Within this relationship, neither mother nor daughter was able to change the other. But when the daughter healed herself, both were able to change their behavior in response. After five years the love, care, and nurturing of each other has continued to grow. With merely behavior modification or confrontation, the core of the problems and the negative energy from the present and past lives would never have been resolved and the personal relationship would not have been healed.
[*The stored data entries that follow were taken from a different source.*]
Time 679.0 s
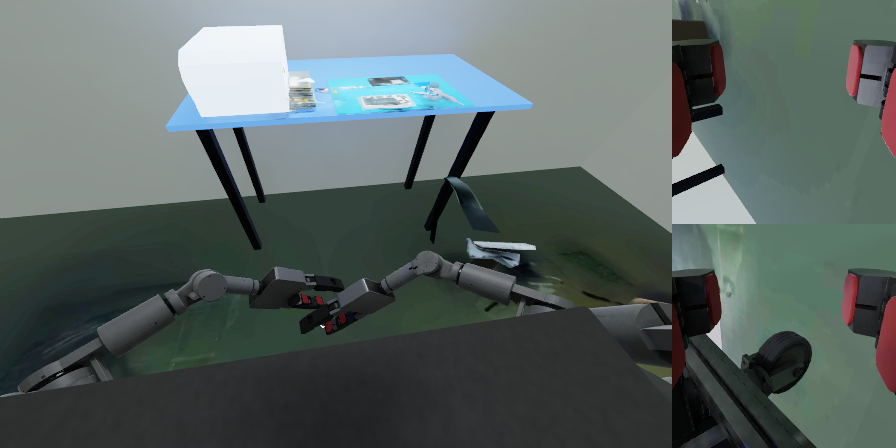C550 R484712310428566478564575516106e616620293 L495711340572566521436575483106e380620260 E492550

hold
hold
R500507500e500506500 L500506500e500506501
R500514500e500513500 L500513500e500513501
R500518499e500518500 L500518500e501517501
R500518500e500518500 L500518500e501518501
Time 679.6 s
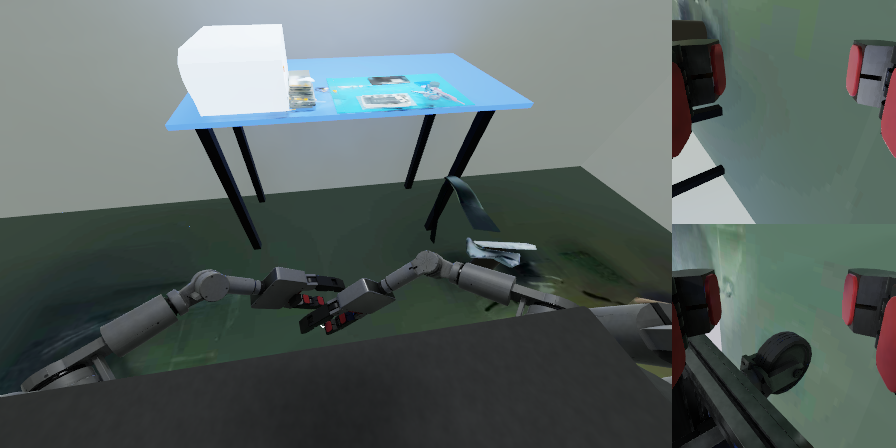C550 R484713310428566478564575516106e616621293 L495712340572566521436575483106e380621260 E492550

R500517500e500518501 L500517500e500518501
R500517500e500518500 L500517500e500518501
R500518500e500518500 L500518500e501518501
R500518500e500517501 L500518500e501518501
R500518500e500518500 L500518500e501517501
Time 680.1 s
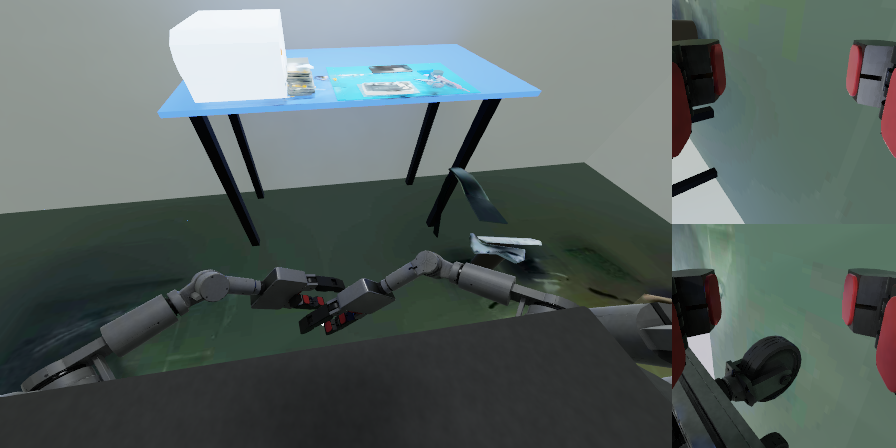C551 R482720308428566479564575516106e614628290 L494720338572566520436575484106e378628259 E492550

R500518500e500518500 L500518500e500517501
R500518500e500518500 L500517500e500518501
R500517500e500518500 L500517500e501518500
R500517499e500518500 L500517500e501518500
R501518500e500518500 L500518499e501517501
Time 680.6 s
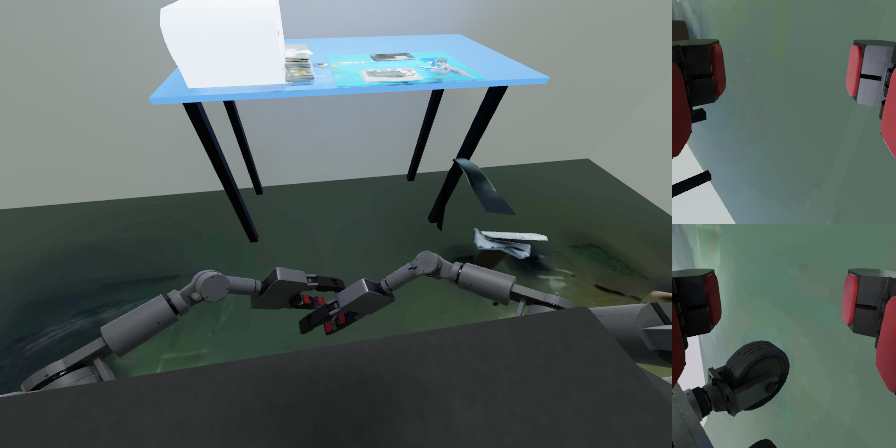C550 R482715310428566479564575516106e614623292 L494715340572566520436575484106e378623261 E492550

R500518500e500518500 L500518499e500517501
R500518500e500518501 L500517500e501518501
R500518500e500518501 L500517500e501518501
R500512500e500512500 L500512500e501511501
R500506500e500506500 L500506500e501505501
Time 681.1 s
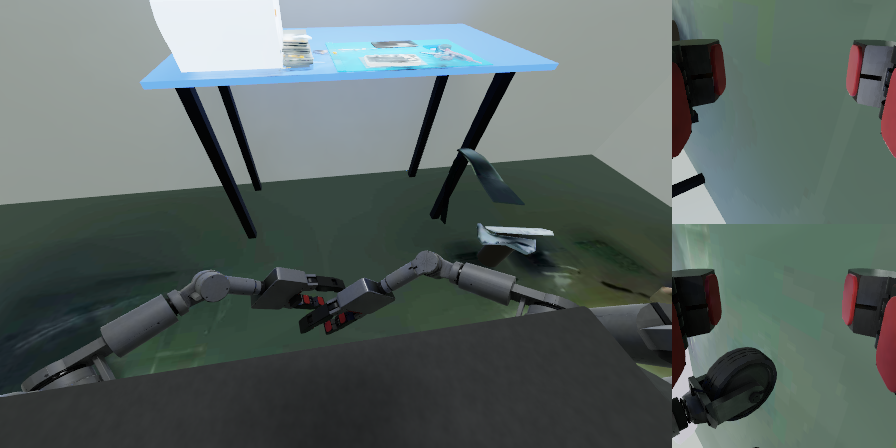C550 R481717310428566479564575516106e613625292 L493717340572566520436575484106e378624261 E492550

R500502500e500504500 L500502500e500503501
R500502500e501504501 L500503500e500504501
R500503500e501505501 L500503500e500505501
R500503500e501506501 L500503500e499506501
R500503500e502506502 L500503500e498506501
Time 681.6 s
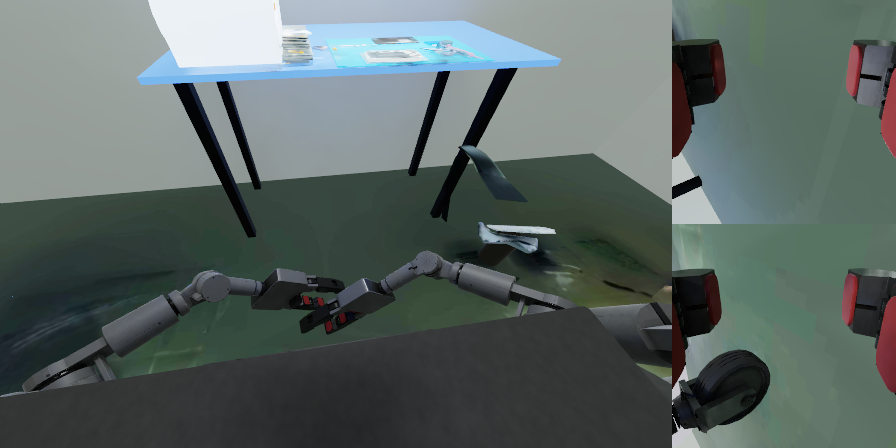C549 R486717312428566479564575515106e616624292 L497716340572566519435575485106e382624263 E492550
As people heal themselves they often decide to heal their families and now have the tools to do so. One patient who worked with me over a three year time frame was able to trace abuse through her mother, grandmother, and great-grandmother. She suspected it went into even earlier generations. She has brought the abuse out into the open and is in the process of getting her family into therapy. She is determined that the pattern of abuse will not go into future generations.

Parent Selection and Core Issues

From the standpoint of ongoing lifetimes and the fact that we take the overview position between lives, parents are often selected because of the experience they can provide, not in accordance with present-life logic. If a person dies with intense, negative emotion characterizing the process, or experiences a violent, unexpected, or unaccepted death, he can incarnate quickly with the emotions and viewpoints at the time of death still intact. Parents are then selected because they provide an arena for the individual to act out the unresolved emotions. Because these emotions are frequently connected with core issues that thread through other lifetimes, the therapist may prefer not to start with the parents per se, but with issues associated with the parent relationship.

Children of abusive parents are particularly unable to deal with parents directly when they first come into therapy, and abnegation of the childhood is a common coping mechanism. Their perspective of themselves and the world is warped, with few sane reference points or positive role models. Going into past lives and coming forward into the present life provides accurate childhood recall as well as locates trigger points of core issues. Recalling positive past lives is of particular value in these cases because such lives bring forward positive feelings from the past and anchor them in the present life body.

Conclusions

When working with a patient who has difficulties in personal relationships, it is often helpful to regress the patient into an earlier lifetime in which he has had negative experiences with a particular individual. Core issues associated with or exacerbated by that particular relationship can then be resolved. Completing core issues not only resolves difficulties in specific relationships but eliminates entire negative, subconscious reactive programs and moves the patient into a position of conscious choice in the present lifetime.